The lights in the town were dim, only a mere handful compared with what was usually there. Many of the Mesaliko people had left, gone to stay with relatives and friends in other cities and reservations. After Max Evans had left, the power of the spirits had seemed to dwindle. No longer could the spirits make physical contact with the Mesaliko, but they appeared and disappeared with unnerving timing. They also shouted and raved, talking against the Visitors, ordering the Mesaliko to drive the Visitors from their midst, and from Roswell.

Resolutely, River Dog turned and continued his journey back up the hill. His eyes followed the whip-crack trail barely noticeable against the rugged rocks and scrubby cacti. The knoll and the cave it hid were less than fifty yards away.

River Dog leaned into the climb, putting more weight on the walking stick he used. The backs of his legs burned with fatigue, but he never hesitated in his assault upon the hill.

He had told Max Evans the truth when he'd said he hadn't known the location of the place where the Sun God had punished his ancestors and Raven. Rather than stay within the village for the spirits of his ancestors to haunt, he'd chosen to journey to one of his places of power. The cave was one of those places.

Sometime in the middle of his next step, a spirit materialized beside him, matching the step with ease, as if it had been there all along. The spirit was a wizened old man.

"River Dog," the spirit said, and his voice sounded frail and weak.

"I do not know you," River Dog said. He never broke his stride, putting one foot in front of the other as he continued the climb to the cave.

"I am called Hunts with Owls," the ancient one said. "I was once medicine man to our people."

River Dog looked at the spirit's leathery face, taking in the intricate woven beads of his leathers and the tiny bone carvings of owls that held back his hair braids.
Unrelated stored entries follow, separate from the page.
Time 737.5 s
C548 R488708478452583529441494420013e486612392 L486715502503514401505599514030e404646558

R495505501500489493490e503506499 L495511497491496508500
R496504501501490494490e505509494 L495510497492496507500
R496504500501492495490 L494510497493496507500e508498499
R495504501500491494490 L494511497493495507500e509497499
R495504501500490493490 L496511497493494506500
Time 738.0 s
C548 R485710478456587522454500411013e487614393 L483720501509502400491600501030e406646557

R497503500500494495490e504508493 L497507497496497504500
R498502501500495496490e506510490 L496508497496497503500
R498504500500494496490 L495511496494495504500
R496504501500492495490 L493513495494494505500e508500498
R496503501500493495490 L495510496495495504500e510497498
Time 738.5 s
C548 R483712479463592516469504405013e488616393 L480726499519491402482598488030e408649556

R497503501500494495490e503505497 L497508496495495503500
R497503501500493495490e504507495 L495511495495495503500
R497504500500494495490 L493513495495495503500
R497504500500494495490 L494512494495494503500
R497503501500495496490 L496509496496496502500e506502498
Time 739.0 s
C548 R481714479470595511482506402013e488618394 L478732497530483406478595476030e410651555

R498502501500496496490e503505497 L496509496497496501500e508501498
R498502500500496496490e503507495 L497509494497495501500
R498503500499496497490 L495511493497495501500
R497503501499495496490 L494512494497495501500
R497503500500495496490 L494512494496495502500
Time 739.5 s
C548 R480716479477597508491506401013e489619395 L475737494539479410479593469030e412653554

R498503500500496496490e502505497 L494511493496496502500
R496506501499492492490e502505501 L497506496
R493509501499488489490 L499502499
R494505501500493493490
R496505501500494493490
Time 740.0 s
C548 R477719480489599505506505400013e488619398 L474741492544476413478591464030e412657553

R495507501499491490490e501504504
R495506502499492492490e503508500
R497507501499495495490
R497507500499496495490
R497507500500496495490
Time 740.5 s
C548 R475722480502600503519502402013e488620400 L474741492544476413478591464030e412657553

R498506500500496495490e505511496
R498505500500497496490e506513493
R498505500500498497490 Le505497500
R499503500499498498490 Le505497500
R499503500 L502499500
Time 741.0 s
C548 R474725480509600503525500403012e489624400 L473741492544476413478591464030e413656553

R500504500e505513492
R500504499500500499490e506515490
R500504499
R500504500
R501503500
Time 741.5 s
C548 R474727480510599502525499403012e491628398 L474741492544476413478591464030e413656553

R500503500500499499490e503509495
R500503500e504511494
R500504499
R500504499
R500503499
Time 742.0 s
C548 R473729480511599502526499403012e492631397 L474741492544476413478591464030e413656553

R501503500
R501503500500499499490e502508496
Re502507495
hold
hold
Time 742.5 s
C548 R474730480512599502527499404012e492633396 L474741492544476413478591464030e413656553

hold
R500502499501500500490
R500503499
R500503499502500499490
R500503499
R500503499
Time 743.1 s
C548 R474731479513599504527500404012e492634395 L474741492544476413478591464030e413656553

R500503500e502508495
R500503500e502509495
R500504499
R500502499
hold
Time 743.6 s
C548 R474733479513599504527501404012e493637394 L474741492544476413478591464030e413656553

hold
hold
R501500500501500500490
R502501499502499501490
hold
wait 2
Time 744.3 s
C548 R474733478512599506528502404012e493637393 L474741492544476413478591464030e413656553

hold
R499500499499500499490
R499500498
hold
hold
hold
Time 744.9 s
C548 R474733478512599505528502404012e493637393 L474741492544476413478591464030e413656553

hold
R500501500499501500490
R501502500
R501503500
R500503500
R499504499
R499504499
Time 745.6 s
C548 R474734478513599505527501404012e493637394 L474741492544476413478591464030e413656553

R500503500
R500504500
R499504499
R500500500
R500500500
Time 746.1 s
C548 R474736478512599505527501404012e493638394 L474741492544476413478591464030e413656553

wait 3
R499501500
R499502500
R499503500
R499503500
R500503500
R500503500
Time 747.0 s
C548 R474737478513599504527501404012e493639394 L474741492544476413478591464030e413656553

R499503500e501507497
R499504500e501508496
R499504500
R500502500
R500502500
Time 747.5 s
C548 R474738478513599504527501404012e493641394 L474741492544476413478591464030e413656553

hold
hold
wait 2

The eyes

gaped like black holes in the shadows, but River Dog felt the heat of the spirit's gaze.

"I have heard of you," River Dog acknowledged. "You were very powerful in our tribe, and you helped many people with sickness brought by the Europeans."

"I also fought and warred against those who took our lands," the spirit said.

River Dog planted his walking stick and continued up the steep hillside. "What do you want with me, Hunts with Owls?"

"What do you seek here?" the spirit asked.

"A better understanding of what is happening to my people."

"We have tried to explain what is happening to your people."

The one word, your instead of our, grated on River Dog's mind. How could the spirits feel that way? He turned his attention to the thing at his side. With the moonlight coming out now, the spirit turned pale gray and translucent.

"You are not of my people," River Dog stated. "You set yourself apart from us."

"Your ways have changed," the spirit snarled. "You know they have changed, River Dog. You have fought those changes. These people now, they are not what my people were. Not what our people were."

River Dog turned from the ghost and fixed his attention on the cave at the top of the knoll. "I will hear no more. I do not know what manner of creature you are, but you are not Hunts with Owls."

"Fool!" the thing snapped. In the next breath, the spirit was gone.

River Dog continued the walk up the hill. When he reached the cave, he went inside. The familiar dry and musty scent of the cave made him feel at home.

The cave was small, scarcely having enough room for River Dog to sit cross-legged under the low ceiling. He spread out his robes and sat, then began chanting, willing himself into a state that would be more receptive to the things that were going on in the world around him.

The spirits were not ancestors who had returned. All the violence he had seen until now had led him to think that way. And the fact that the spirits only became physical when Max Evans was around let River Dog know they were not what they claimed to be.

River Dog continued chanting, feeling himself slip into that halfway state that took him away from himself. Some days, when he cast his spirit out as he was doing now, he flew above the desert with Hawk and could feel the wind beneath his wings. At other times, he padded on tough leather paws with Coyote through the desert night. Not all of the young men he trained could still do such a thing. It was a way of life, a way of becoming one with nature that was disappearing.